C'est un chiffre choc, donné par le ministre de l'intérieur Christophe Castaner : les actes antisémites ont augmenté de 74% l'an dernier, passant de 311 en 2017 à 541 en 2018. Il s'exprimait lors d'un hommage à Ilan Halimi, enlevé, torturé et tué en 2006 parce qu'il était juif.

Tag antisémite dans un cimetière juif à Herrlisheim (Alsace) en décembre 2018
Tag antisémite dans un cimetière juif à Herrlisheim (Alsace) en décembre 2018 © AFP / Sébastien Bozon

Ces derniers jours, plusieurs inscriptions antisémites ont été relevées : "Juden" sur une boutique de bagels dans le IVe arrondissement de Paris, des portraits de Simone Veil barrés de croix gammées dans le XIIIe arrondissement ; enfin, les arbres plantés en mémoire d'Ilan Halimi à Sainte Geneviève-des-Bois ont été coupés.

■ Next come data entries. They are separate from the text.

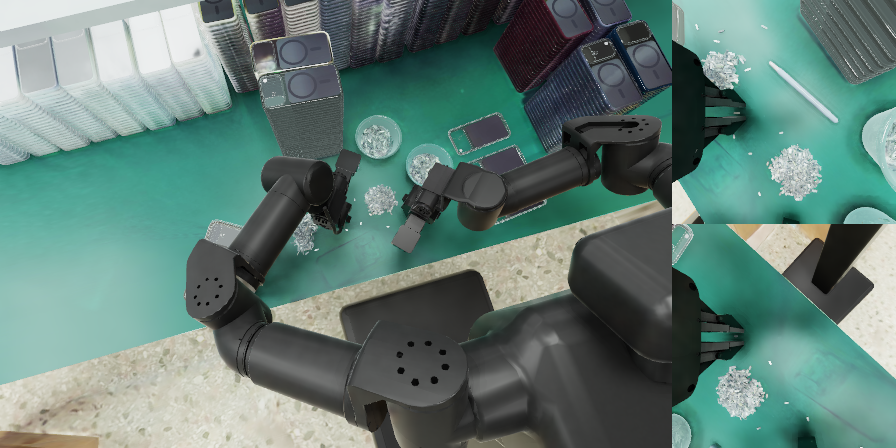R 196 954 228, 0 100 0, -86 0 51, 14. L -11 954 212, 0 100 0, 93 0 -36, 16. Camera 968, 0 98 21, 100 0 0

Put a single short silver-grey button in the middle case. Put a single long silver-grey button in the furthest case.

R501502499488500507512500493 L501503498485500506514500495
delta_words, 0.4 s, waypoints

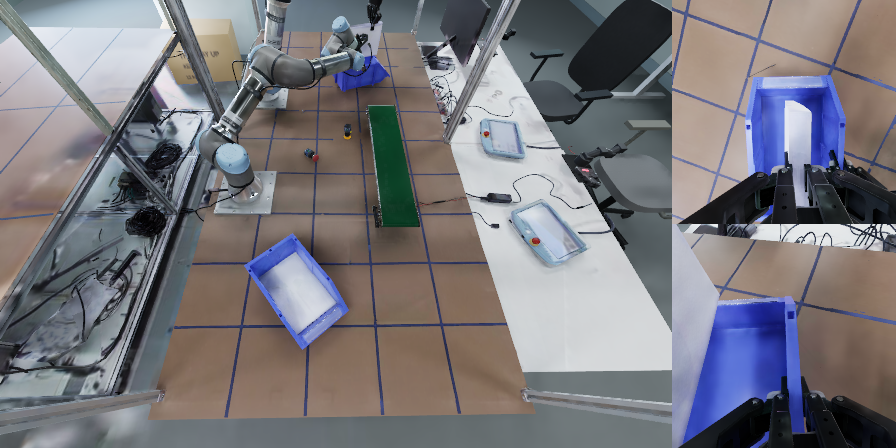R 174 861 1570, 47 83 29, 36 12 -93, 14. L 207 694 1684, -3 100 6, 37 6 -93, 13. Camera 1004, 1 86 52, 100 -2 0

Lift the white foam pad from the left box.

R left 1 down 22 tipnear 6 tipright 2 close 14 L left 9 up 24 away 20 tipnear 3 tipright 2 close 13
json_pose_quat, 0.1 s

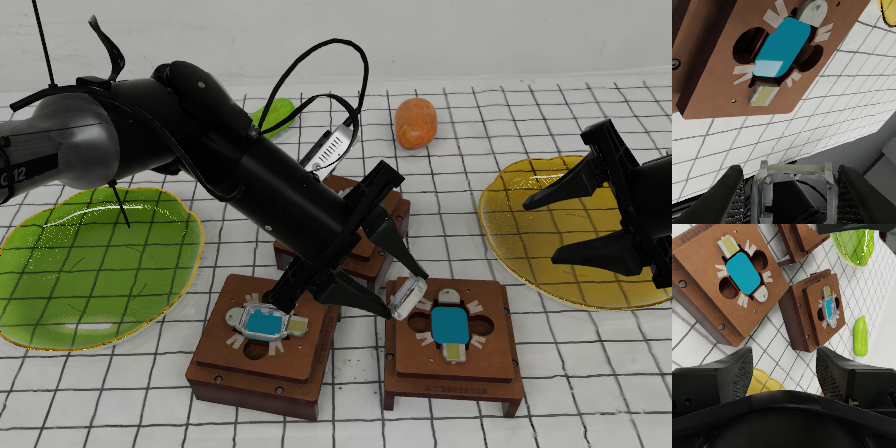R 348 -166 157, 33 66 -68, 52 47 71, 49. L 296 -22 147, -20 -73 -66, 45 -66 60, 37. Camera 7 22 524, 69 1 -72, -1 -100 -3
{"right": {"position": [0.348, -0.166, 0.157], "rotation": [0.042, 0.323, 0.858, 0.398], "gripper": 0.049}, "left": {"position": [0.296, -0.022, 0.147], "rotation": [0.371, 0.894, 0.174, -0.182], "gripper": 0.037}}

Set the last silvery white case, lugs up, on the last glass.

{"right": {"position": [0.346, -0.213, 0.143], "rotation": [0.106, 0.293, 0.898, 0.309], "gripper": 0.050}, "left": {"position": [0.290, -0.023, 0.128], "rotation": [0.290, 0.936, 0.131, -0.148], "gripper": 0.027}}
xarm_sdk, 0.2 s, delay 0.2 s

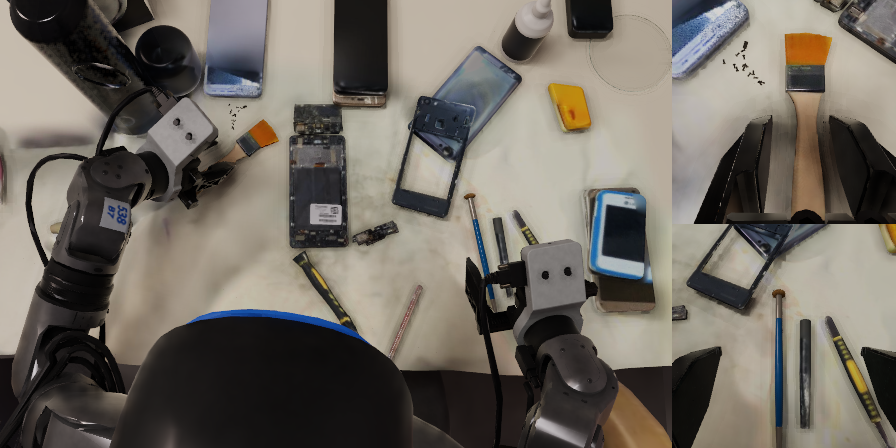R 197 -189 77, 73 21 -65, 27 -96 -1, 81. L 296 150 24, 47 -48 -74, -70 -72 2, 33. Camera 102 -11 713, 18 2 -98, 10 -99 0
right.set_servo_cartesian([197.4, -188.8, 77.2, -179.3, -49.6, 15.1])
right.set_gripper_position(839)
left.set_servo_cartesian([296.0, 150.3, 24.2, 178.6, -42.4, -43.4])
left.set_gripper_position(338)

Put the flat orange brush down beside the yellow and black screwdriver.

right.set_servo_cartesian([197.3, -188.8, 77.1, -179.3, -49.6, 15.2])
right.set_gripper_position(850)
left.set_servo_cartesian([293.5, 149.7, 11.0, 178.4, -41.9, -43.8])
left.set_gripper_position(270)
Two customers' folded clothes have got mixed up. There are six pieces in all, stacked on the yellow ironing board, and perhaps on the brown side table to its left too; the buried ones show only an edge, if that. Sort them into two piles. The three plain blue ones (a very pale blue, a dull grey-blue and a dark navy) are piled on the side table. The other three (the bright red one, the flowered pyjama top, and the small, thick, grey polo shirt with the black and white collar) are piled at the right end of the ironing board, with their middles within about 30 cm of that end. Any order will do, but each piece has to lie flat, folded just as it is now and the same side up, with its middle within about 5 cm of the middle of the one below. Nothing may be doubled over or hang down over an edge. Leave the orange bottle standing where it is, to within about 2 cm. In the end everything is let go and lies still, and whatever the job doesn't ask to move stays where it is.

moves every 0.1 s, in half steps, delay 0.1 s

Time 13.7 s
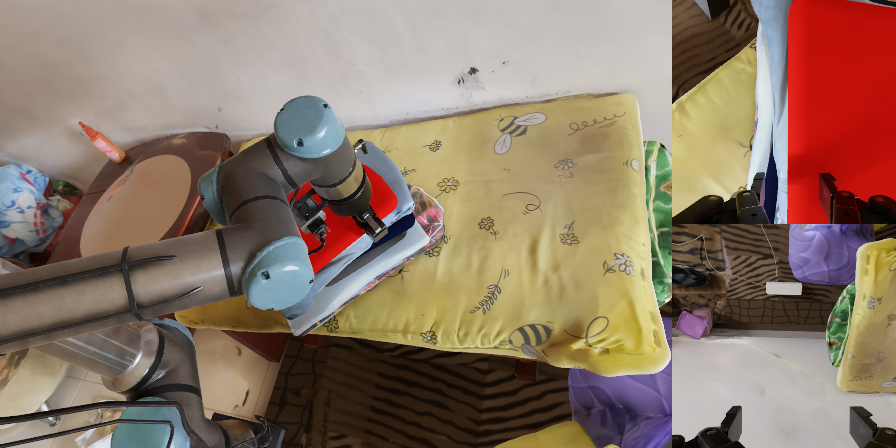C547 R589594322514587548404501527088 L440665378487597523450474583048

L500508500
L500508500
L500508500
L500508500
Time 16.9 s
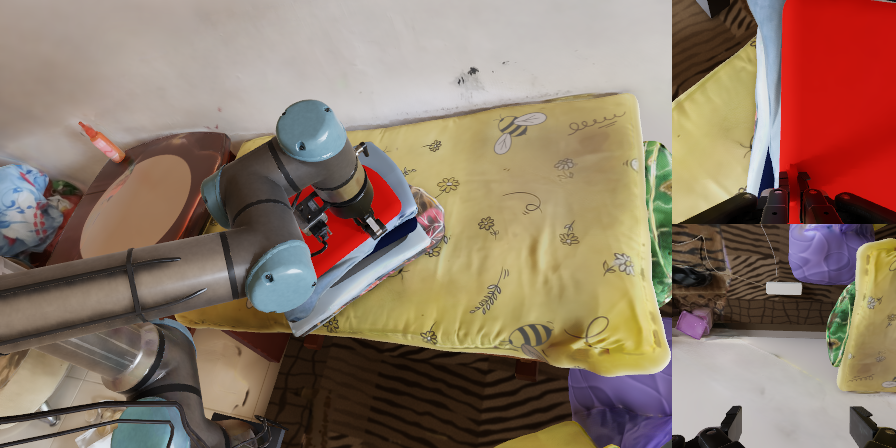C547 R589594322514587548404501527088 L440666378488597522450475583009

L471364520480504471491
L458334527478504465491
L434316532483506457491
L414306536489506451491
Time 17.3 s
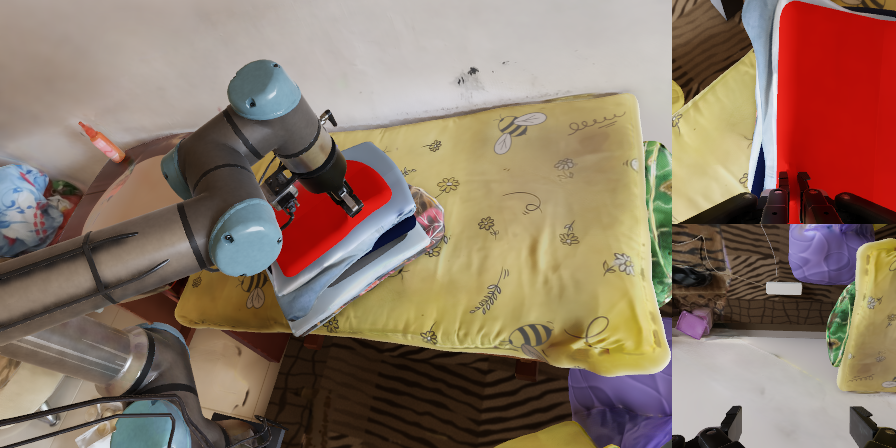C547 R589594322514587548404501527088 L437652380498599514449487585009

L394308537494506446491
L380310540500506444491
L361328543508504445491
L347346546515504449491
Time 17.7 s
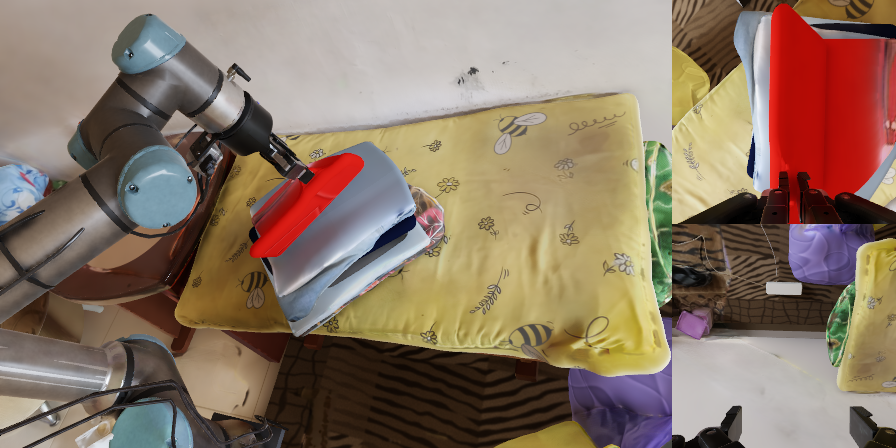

Y a-t-il une résurgence massive de l'antisémitisme en France ? C'est, en fait, assez compliqué à mesurer, explique le service statistique du ministère de l’Intérieur.

Ces chiffres s'appuient sur les faits comptabilisés par le renseignement territorial et sur les procédures de police et de gendarmerie

Le terme d'"actes antisémites" regroupe les violences aux personnes, les atteintes aux biens, ainsi que les menaces, les injures, la provocation et la profanation de sites religieux. Ces chiffres sont établis en recoupant les faits comptabilisés par les services du renseignement territorial, et les procédures de police et de gendarmerie.

Or depuis 2018, l'accent a été mis sur la formation et la sensibilisation des agents à mieux prendre en compte lors d'une plainte, le caractère raciste, antisémite ou xénophobe d'une agression. Depuis l'été dernier, on peut ainsi rédiger une pré-plainte en ligne pour ces faits, ce qui n'était pas possible avant. La communauté juive a aussi été sensibilisée à l'importance de tout signaler, même une injure, même un tweet, de ne rien laisser passer.

Les actes antisémites sont de mieux en mieux pris en compte

Les actes antisémites (comme les actes racistes, mais aussi les violences homophobes, par exemple) sont ainsi de mieux en mieux pris en compte : les chiffres croissent donc, sans que cela signifie que les actes augmentent au même rythme. Ceci précisé, le constat du ministère de l'Intérieur, c'est celui d'une persistance inquiétante des préjugés antisémites, dont une partie liée à l'importation du conflit israélo-palestinien.

Le tout, accompagné d'une décomplexion de la parole antisémite et complotiste, notamment sur les réseaux sociaux, et une banalisation du recours à la violence. Violence qu’on a vu par exemple s’exprimer contre les parlementaires (domicile incendié, permanences taguées).

Des chiffres en-deçà de 2015

Autre fait à noter : ce chiffre de 2018 ne retrouve pas le niveau de 2015, où plus de 800 actes antisémites avaient été comptabilisés. C’est en fait l’ensemble des actes racistes, xénophobes et anti religieux qui avaient explosé dans les trois premiers mois de l’année, juste après les attentats de Charlie Hebdo et de l’Hyper Cacher.

Une augmentation là aussi explicable en partie par une augmentation du nombre de plaintes, dans un contexte de fortes tensions, et par la plus forte propension des agents à retenir le caractère raciste ou antisémite d’un acte. L’effet s’est d’ailleurs estompé après les attentats suivants.